Unpacking the Differences
The United States, European Union, and other pharmaceutical supply chains have traditionally operated under the assumption of market stability. Historically, upstream supply chain risks have been obscure and thus efforts to organize information about the risks embedded in sourcing materials and the supply chain have been limited.
By contrast, global health agencies have assumed market instability when suppliers are not as interested in supporting the geographies they serve and face a number of market shortcomings. Those agencies thus had a more explicit focus on understanding upstream issues.
The limited number of major buyers in the HIV/AIDS, malaria, and TB drug market has facilitated coordination efforts. For low- or middle-income countries, where the disease burden is highest, the primary buyers of those medicines include the Global Fund, South Africa, and USAID. Given there are only a few key stakeholders, coordination and information exchange are more manageable, enabling a shared focus on identifying and addressing upstream supply chain risks common to all parties.

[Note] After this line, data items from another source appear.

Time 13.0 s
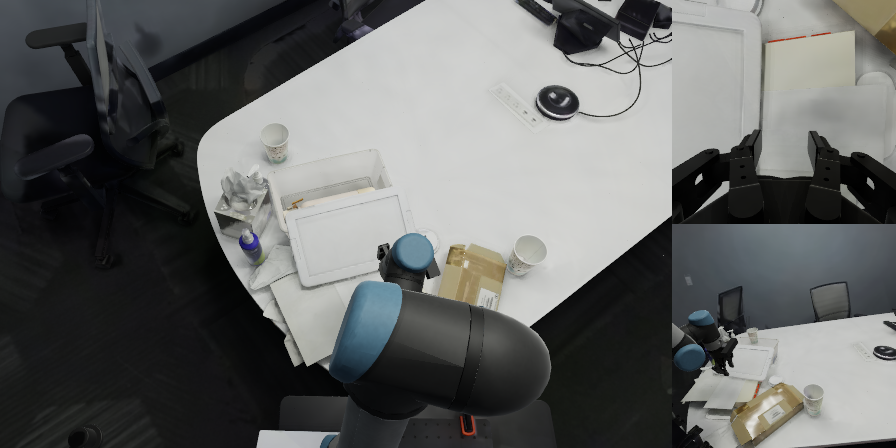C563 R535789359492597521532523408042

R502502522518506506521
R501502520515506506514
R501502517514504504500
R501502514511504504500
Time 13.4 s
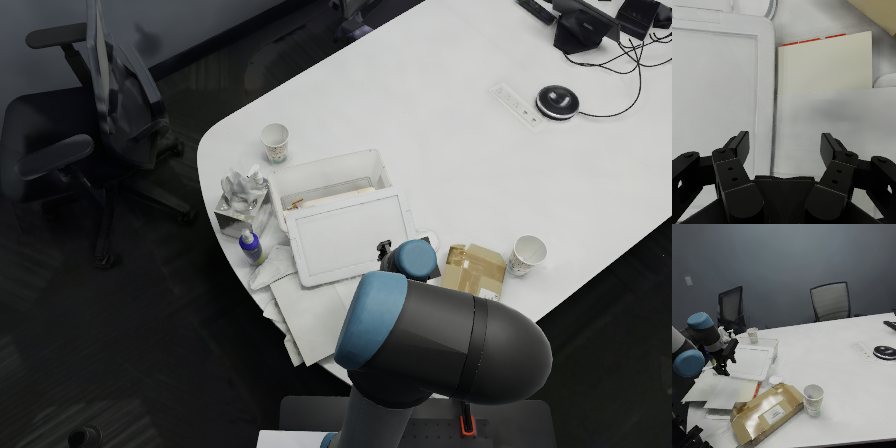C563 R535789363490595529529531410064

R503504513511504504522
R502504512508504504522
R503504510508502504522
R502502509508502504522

Collaboration platforms such as the ARV Procurement Working Group have been instrumental in fostering this exchange because global health agencies prioritize cooperation over competition. The U.S. market, by contrast, presents greater challenges for such efforts. U.S. buyers operate competitively, often viewing data on upstream markets as a strategic asset, which makes it more difficult to pool information and coordinate effectively.
Understanding Risks in High-Income Countries' Health Supply Chains
The increasing availability of trade flow data and other valuable data streams has provided new opportunities to enhance understanding of upstream supply-chain challenges.
Collaboration among purchasers, however, is essential to fully leverage this data. The four main distributors of medicines maintain sourcing relationships with the generic manufacturers supplying these drugs.
The increasing availability of trade flow data and other valuable data streams has provided new opportunities to enhance understanding of upstream sup
They possess critical insights into finished product suppliers, their capacities, and their API suppliers. Yet these distributors have no incentives to collaborate and share this information. Their individual sourcing and supply data would be far more valuable if combined with data from others, creating a broader understanding of supply chain dynamics. No clear mechanism, however, exists for them to share this information without compromising the commercial interests tied to sourcing and supplier data.
U.S. Pharmacopeia, an independent, scientific nonprofit organization, has started an effort to collect such data systematically. Resilinc, a U.S.-based private company also provides such upstream supply mapping and associated risk to their clients, including companies in the pharma and life sciences business.
The Supply Chain Control Tower is a public-private partnership between the U.S. Health and Human Services Department, other federal agencies, and private distributors that was developed during the COVID-19 pandemic to enhance downstream supply chain visibility by aggregating voluntarily shared data from multiple sources. With adequate resourcing and a more systematic approach, such a structure could be used for collecting upstream data on APIs and KSMs and organizing it to proactively understand supply chain vulnerabilities.
For these efforts to truly thrive, however, the U.S. government would need to facilitate greater collaboration between different companies so that multiple streams of data can be pooled. The pooled data would then enable a better collective understanding of supply concentration and risks of disruption. Such detailed understanding is crucial for making decisions and prioritization related to U.S. manufacturing and industrial base expansion for critical pharmaceuticals, APIs, and KSMs. Valuable lessons can be gleaned from how global health agencies have structured and managed these efforts, both technically and with governance.